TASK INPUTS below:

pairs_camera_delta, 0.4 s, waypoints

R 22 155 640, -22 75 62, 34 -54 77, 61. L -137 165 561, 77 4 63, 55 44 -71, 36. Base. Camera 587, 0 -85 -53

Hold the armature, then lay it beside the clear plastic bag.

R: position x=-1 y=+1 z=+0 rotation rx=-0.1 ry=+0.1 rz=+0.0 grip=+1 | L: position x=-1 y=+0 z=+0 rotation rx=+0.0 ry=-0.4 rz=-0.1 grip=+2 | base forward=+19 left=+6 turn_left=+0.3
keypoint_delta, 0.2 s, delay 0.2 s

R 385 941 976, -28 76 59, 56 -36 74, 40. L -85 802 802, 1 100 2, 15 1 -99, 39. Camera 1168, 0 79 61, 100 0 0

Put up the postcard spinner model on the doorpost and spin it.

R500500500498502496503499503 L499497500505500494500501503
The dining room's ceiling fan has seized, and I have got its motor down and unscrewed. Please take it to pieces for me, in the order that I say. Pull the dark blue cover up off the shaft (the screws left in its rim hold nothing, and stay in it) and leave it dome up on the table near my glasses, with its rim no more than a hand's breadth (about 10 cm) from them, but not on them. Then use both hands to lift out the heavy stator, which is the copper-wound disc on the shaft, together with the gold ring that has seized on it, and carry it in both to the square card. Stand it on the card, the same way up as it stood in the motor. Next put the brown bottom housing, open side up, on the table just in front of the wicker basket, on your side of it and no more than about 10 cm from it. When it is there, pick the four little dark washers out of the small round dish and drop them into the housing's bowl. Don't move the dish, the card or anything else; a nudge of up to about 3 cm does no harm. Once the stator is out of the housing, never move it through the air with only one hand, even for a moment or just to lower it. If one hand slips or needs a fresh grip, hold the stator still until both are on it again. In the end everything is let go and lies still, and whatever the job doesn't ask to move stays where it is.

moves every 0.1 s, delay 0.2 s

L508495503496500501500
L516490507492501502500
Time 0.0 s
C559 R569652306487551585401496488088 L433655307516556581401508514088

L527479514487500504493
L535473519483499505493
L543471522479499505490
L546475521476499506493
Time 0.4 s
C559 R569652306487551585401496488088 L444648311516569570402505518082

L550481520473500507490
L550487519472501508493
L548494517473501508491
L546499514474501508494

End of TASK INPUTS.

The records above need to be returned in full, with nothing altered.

pairs_camera_delta, 0.4 s, waypoints

R 22 155 640, -22 75 62, 34 -54 77, 61. L -137 165 561, 77 4 63, 55 44 -71, 36. Base. Camera 587, 0 -85 -53

Hold the armature, then lay it beside the clear plastic bag.

R: position x=-1 y=+1 z=+0 rotation rx=-0.1 ry=+0.1 rz=+0.0 grip=+1 | L: position x=-1 y=+0 z=+0 rotation rx=+0.0 ry=-0.4 rz=-0.1 grip=+2 | base forward=+19 left=+6 turn_left=+0.3
keypoint_delta, 0.2 s, delay 0.2 s

R 385 941 976, -28 76 59, 56 -36 74, 40. L -85 802 802, 1 100 2, 15 1 -99, 39. Camera 1168, 0 79 61, 100 0 0

Put up the postcard spinner model on the doorpost and spin it.

R500500500498502496503499503 L499497500505500494500501503
The dining room's ceiling fan has seized, and I have got its motor down and unscrewed. Please take it to pieces for me, in the order that I say. Pull the dark blue cover up off the shaft (the screws left in its rim hold nothing, and stay in it) and leave it dome up on the table near my glasses, with its rim no more than a hand's breadth (about 10 cm) from them, but not on them. Then use both hands to lift out the heavy stator, which is the copper-wound disc on the shaft, together with the gold ring that has seized on it, and carry it in both to the square card. Stand it on the card, the same way up as it stood in the motor. Next put the brown bottom housing, open side up, on the table just in front of the wicker basket, on your side of it and no more than about 10 cm from it. When it is there, pick the four little dark washers out of the small round dish and drop them into the housing's bowl. Don't move the dish, the card or anything else; a nudge of up to about 3 cm does no harm. Once the stator is out of the housing, never move it through the air with only one hand, even for a moment or just to lower it. If one hand slips or needs a fresh grip, hold the stator still until both are on it again. In the end everything is let go and lies still, and whatever the job doesn't ask to move stays where it is.

moves every 0.1 s, delay 0.2 s

L508495503496500501500
L516490507492501502500
Time 0.0 s
C559 R569652306487551585401496488088 L433655307516556581401508514088

L527479514487500504493
L535473519483499505493
L543471522479499505490
L546475521476499506493
Time 0.4 s
C559 R569652306487551585401496488088 L444648311516569570402505518082

L550481520473500507490
L550487519472501508493
L548494517473501508491
L546499514474501508494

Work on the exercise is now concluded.